O problema é que na APF brasileira esses números são alarmantes: praticamente metade da alta administração dos órgãos públicos (o equivalente ao board) da APF não se responsabilizam pela GTI e também não constituem grupo colegiado que se responsabilize ou governe a TI. A título de curiosidade: Será que eles pelo menos se preocupam com o risco associado a TI? O levantamento de 2010 do TCU indica que apenas 16% dos órgãos fazem análise de risco (BRASIL, 2010d, p.18).

Tony J. Read (2004, p.105), no contexto norte-americano, enumera as razões da importância da GTI e, de forma indireta, porque a alta administração deve prestar mais atenção à GTI:

50% do capital de investimento norte-americano são gastos com TI: dentro de dez anos, os gastos com TI devem triplicar para

uma média de 10% das vendas;

fusão TI-Negócio: a TI é o negócio e o negócio é a TI; 70% dos projetos de TI não entregam os resultados esperados:

apenas 16% dos projetos de TI são entregues no prazo e dentro do orçamento original;

31% dos projetos são cancelados antes de ficarem prontos, custando 81 bilhões de dólares;

um trilhão de dólares seriam gastos em investimentos de baixo desempenho nos Estados Unidos nos próximos cinco anos;

90% das corporações são afetadas por brechas de segurança de TI: estima-se que já se perderam 20 bilhões de dólares em ativos

como resultado de ataques de negação de serviço desde meados da década de 1990;

estima-se que, apenas em 2001, se perderam 13 bilhões de dólares mundo afora decorrentes da ação de códigos maliciosos; e

O Ministro do TCU Augusto Sherman Cavalcanti (2008, p.4) apresenta os seguintes achados em auditorias do TCU que, além de explicitarem um aspecto da APF brasileira, configuram elementos irrefutáveis da falta ou inefetividade de GTI:

frequente carência de pessoal em quantidade e qualidade necessárias;

frequente ausência ou precariedade do processo de planejamento institucional e de TI;

ausência ou precariedade de processos formais para gerenciar os serviços de TI, os processos de software, a segurança da informação e os investimentos em TI.

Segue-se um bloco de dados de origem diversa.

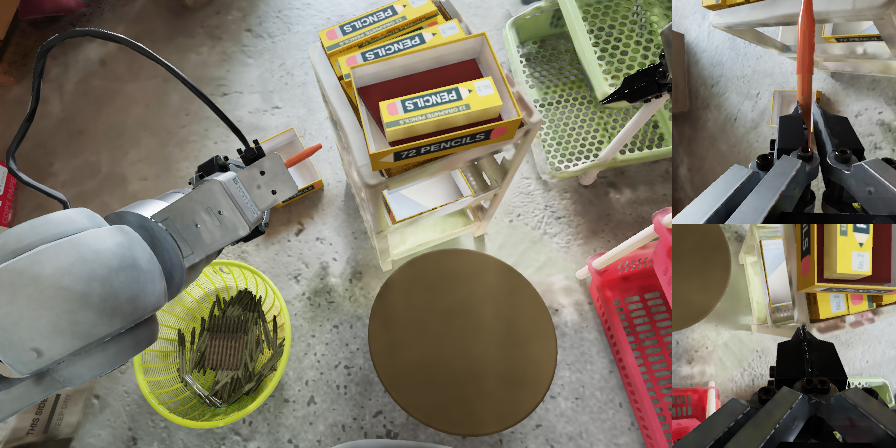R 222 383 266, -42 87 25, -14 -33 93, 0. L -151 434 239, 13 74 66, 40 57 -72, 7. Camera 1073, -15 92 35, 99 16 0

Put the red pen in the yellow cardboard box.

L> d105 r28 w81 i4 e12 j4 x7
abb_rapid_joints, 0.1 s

Destacam-se aqui alguns pontos: i) tem-se, portanto, que a GTI diz respeito a toda a organização e impacta significativamente todo o negócio; ii) tem-se que a GTI não é uma mera questão de conformidade com políticas e mitigação de riscos; muito mais do que isso, diz respeito ao retorno para os acionistas e, no caso do setor público, para os cidadãos; iii) acredita-se que hoje essa realidade não seja muito diferente em todo o mundo, pelo menos proporcionalmente, apesar dos dados citados por Read (2004) referirem-se à realidade norte-americana e serem relacionados a pesquisas publicadas em 2003; iv) o prognóstico feito pelo Min. Sherman do TCU sobre a GTI na APF é muito grave; e v) conforme será mencionado, somente no ano de 2011, o orçamento federal previsto para gastos com TI era da ordem de 18 bilhões de reais, ou seja, aproximadamente 10 bilhões de dólares.

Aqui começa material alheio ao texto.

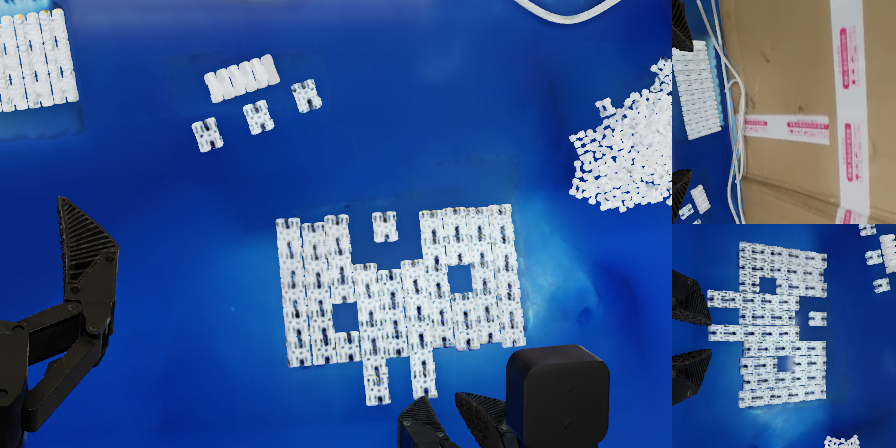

Diante do exposto, possivelmente a alta administração da APF brasileira ainda não tenha tomado ciência do seu papel primordial e indelegável na GTI. Essas análises ajudam a entender a origem do baixo índice de Comitês de TI e a sua representatividade parcial (demonstrando a miopia da alta administração quanto à participação dos setores de negócio nas decisões estratégicas de TI da organização). Isso expressa grande falta de maturidade.

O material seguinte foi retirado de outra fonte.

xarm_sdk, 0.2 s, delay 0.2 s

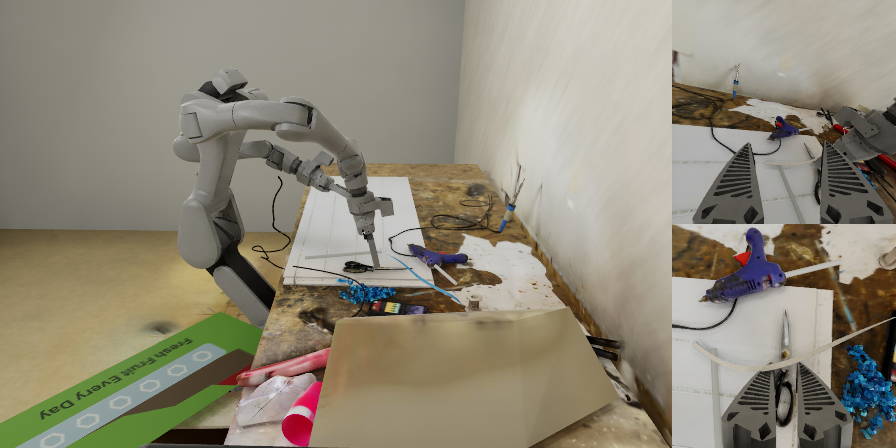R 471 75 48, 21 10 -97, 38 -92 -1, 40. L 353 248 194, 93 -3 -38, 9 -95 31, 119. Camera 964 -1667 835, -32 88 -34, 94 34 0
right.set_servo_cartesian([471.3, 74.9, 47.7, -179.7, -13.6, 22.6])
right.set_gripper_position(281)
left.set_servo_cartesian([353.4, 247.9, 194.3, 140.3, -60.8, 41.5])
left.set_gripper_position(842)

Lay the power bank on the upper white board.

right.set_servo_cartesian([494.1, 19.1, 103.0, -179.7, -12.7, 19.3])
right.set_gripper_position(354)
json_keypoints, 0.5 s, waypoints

Percebe-se, portanto, que apesar dos normativos, da jurisprudência firmada e do forte trabalho dos órgãos de controle e dos órgãos governantes superiores, os Comitês de Governança de Tecnologia da Informação da administração pública federal, em sua grande maioria, estão em fase bastante inicial, com atuação tímida e imperceptível.